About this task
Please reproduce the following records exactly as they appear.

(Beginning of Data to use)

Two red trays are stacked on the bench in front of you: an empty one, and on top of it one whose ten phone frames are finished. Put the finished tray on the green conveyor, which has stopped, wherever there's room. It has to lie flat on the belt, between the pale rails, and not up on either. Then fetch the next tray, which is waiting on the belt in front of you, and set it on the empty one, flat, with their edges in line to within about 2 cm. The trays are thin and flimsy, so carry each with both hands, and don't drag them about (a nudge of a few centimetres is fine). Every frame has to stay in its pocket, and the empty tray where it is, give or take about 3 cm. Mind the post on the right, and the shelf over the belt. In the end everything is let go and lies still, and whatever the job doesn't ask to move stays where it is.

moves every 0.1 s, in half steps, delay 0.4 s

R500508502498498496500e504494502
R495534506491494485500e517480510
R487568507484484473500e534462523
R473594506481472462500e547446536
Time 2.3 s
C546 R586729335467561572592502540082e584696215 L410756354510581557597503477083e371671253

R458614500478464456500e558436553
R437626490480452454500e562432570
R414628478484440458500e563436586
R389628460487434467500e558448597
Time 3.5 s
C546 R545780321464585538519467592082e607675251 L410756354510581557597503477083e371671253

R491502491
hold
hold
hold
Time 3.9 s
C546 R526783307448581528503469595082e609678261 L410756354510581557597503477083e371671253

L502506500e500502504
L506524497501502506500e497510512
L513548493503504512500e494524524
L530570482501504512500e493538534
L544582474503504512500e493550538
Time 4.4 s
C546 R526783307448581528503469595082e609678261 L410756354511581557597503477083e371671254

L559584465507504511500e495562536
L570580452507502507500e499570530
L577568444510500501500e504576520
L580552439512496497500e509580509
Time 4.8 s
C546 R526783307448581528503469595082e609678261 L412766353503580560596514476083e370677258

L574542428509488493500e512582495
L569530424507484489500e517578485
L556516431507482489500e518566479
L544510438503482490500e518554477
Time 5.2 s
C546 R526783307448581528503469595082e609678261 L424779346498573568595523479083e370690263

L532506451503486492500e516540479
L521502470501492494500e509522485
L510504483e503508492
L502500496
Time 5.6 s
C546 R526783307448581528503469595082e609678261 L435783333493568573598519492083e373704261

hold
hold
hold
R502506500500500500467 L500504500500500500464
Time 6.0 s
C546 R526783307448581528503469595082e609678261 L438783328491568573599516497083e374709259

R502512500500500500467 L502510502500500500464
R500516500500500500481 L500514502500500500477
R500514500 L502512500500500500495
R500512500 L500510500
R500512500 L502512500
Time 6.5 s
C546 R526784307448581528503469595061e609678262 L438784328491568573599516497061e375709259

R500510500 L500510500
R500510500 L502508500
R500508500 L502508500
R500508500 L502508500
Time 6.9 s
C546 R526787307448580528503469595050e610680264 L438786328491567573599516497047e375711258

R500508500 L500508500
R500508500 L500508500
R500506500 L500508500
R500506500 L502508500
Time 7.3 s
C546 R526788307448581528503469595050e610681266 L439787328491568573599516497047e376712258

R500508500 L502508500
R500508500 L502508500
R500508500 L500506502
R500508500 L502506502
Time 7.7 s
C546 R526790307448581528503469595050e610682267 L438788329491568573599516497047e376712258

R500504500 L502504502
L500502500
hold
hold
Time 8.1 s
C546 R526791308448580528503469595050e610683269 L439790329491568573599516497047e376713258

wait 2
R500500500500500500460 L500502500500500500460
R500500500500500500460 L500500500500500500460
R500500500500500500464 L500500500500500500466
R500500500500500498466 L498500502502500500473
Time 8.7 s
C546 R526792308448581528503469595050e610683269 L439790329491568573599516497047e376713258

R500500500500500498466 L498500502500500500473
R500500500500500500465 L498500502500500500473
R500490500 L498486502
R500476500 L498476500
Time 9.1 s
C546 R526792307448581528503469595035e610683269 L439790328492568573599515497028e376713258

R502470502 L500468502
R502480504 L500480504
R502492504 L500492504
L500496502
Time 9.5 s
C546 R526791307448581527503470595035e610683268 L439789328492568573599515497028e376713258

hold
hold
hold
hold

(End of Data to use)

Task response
Two red trays are stacked on the bench in front of you: an empty one, and on top of it one whose ten phone frames are finished. Put the finished tray on the green conveyor, which has stopped, wherever there's room. It has to lie flat on the belt, between the pale rails, and not up on either. Then fetch the next tray, which is waiting on the belt in front of you, and set it on the empty one, flat, with their edges in line to within about 2 cm. The trays are thin and flimsy, so carry each with both hands, and don't drag them about (a nudge of a few centimetres is fine). Every frame has to stay in its pocket, and the empty tray where it is, give or take about 3 cm. Mind the post on the right, and the shelf over the belt. In the end everything is let go and lies still, and whatever the job doesn't ask to move stays where it is.

moves every 0.1 s, in half steps, delay 0.4 s

R500508502498498496500e504494502
R495534506491494485500e517480510
R487568507484484473500e534462523
R473594506481472462500e547446536
Time 2.3 s
C546 R586729335467561572592502540082e584696215 L410756354510581557597503477083e371671253

R458614500478464456500e558436553
R437626490480452454500e562432570
R414628478484440458500e563436586
R389628460487434467500e558448597
Time 3.5 s
C546 R545780321464585538519467592082e607675251 L410756354510581557597503477083e371671253

R491502491
hold
hold
hold
Time 3.9 s
C546 R526783307448581528503469595082e609678261 L410756354510581557597503477083e371671253

L502506500e500502504
L506524497501502506500e497510512
L513548493503504512500e494524524
L530570482501504512500e493538534
L544582474503504512500e493550538
Time 4.4 s
C546 R526783307448581528503469595082e609678261 L410756354511581557597503477083e371671254

L559584465507504511500e495562536
L570580452507502507500e499570530
L577568444510500501500e504576520
L580552439512496497500e509580509
Time 4.8 s
C546 R526783307448581528503469595082e609678261 L412766353503580560596514476083e370677258

L574542428509488493500e512582495
L569530424507484489500e517578485
L556516431507482489500e518566479
L544510438503482490500e518554477
Time 5.2 s
C546 R526783307448581528503469595082e609678261 L424779346498573568595523479083e370690263

L532506451503486492500e516540479
L521502470501492494500e509522485
L510504483e503508492
L502500496
Time 5.6 s
C546 R526783307448581528503469595082e609678261 L435783333493568573598519492083e373704261

hold
hold
hold
R502506500500500500467 L500504500500500500464
Time 6.0 s
C546 R526783307448581528503469595082e609678261 L438783328491568573599516497083e374709259

R502512500500500500467 L502510502500500500464
R500516500500500500481 L500514502500500500477
R500514500 L502512500500500500495
R500512500 L500510500
R500512500 L502512500
Time 6.5 s
C546 R526784307448581528503469595061e609678262 L438784328491568573599516497061e375709259

R500510500 L500510500
R500510500 L502508500
R500508500 L502508500
R500508500 L502508500
Time 6.9 s
C546 R526787307448580528503469595050e610680264 L438786328491567573599516497047e375711258

R500508500 L500508500
R500508500 L500508500
R500506500 L500508500
R500506500 L502508500
Time 7.3 s
C546 R526788307448581528503469595050e610681266 L439787328491568573599516497047e376712258

R500508500 L502508500
R500508500 L502508500
R500508500 L500506502
R500508500 L502506502
Time 7.7 s
C546 R526790307448581528503469595050e610682267 L438788329491568573599516497047e376712258

R500504500 L502504502
L500502500
hold
hold
Time 8.1 s
C546 R526791308448580528503469595050e610683269 L439790329491568573599516497047e376713258

wait 2
R500500500500500500460 L500502500500500500460
R500500500500500500460 L500500500500500500460
R500500500500500500464 L500500500500500500466
R500500500500500498466 L498500502502500500473
Time 8.7 s
C546 R526792308448581528503469595050e610683269 L439790329491568573599516497047e376713258

R500500500500500498466 L498500502500500500473
R500500500500500500465 L498500502500500500473
R500490500 L498486502
R500476500 L498476500
Time 9.1 s
C546 R526792307448581528503469595035e610683269 L439790328492568573599515497028e376713258

R502470502 L500468502
R502480504 L500480504
R502492504 L500492504
L500496502
Time 9.5 s
C546 R526791307448581527503470595035e610683268 L439789328492568573599515497028e376713258

hold
hold
hold
hold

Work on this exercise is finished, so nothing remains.